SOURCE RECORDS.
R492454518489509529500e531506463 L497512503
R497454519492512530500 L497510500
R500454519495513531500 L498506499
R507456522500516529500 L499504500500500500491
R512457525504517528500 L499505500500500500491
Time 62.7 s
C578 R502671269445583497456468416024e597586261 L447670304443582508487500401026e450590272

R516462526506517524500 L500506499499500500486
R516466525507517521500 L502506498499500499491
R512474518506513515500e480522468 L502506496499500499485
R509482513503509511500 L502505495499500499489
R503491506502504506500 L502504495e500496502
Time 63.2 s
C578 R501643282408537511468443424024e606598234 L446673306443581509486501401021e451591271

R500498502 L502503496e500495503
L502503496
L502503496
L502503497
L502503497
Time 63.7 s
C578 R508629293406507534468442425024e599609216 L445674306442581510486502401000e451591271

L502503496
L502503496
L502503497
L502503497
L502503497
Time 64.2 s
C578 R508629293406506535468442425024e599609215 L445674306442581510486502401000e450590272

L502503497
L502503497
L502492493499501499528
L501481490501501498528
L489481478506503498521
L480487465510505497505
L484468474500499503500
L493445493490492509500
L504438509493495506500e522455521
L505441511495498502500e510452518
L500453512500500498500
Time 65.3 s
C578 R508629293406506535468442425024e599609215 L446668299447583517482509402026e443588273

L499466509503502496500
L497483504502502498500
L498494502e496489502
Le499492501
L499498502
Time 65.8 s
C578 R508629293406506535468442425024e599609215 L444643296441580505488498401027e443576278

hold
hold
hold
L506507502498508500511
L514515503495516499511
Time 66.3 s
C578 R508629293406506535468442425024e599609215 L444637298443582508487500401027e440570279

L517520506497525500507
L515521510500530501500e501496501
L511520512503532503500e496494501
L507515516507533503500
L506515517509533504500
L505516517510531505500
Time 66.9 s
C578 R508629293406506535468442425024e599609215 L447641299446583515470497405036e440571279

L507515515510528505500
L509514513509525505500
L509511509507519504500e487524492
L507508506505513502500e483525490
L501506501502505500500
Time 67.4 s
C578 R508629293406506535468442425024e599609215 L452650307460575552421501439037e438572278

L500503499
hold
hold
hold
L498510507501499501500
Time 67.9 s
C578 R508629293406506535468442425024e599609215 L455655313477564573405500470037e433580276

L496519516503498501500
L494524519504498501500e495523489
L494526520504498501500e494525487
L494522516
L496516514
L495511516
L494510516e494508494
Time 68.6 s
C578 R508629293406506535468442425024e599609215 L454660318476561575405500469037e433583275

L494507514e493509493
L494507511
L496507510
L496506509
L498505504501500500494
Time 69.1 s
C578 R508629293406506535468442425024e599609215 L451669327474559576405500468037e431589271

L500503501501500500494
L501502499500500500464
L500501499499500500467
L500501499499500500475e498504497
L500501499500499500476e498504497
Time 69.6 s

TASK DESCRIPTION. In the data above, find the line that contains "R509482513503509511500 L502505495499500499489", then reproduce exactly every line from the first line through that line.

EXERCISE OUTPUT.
R492454518489509529500e531506463 L497512503
R497454519492512530500 L497510500
R500454519495513531500 L498506499
R507456522500516529500 L499504500500500500491
R512457525504517528500 L499505500500500500491
Time 62.7 s
C578 R502671269445583497456468416024e597586261 L447670304443582508487500401026e450590272

R516462526506517524500 L500506499499500500486
R516466525507517521500 L502506498499500499491
R512474518506513515500e480522468 L502506496499500499485
R509482513503509511500 L502505495499500499489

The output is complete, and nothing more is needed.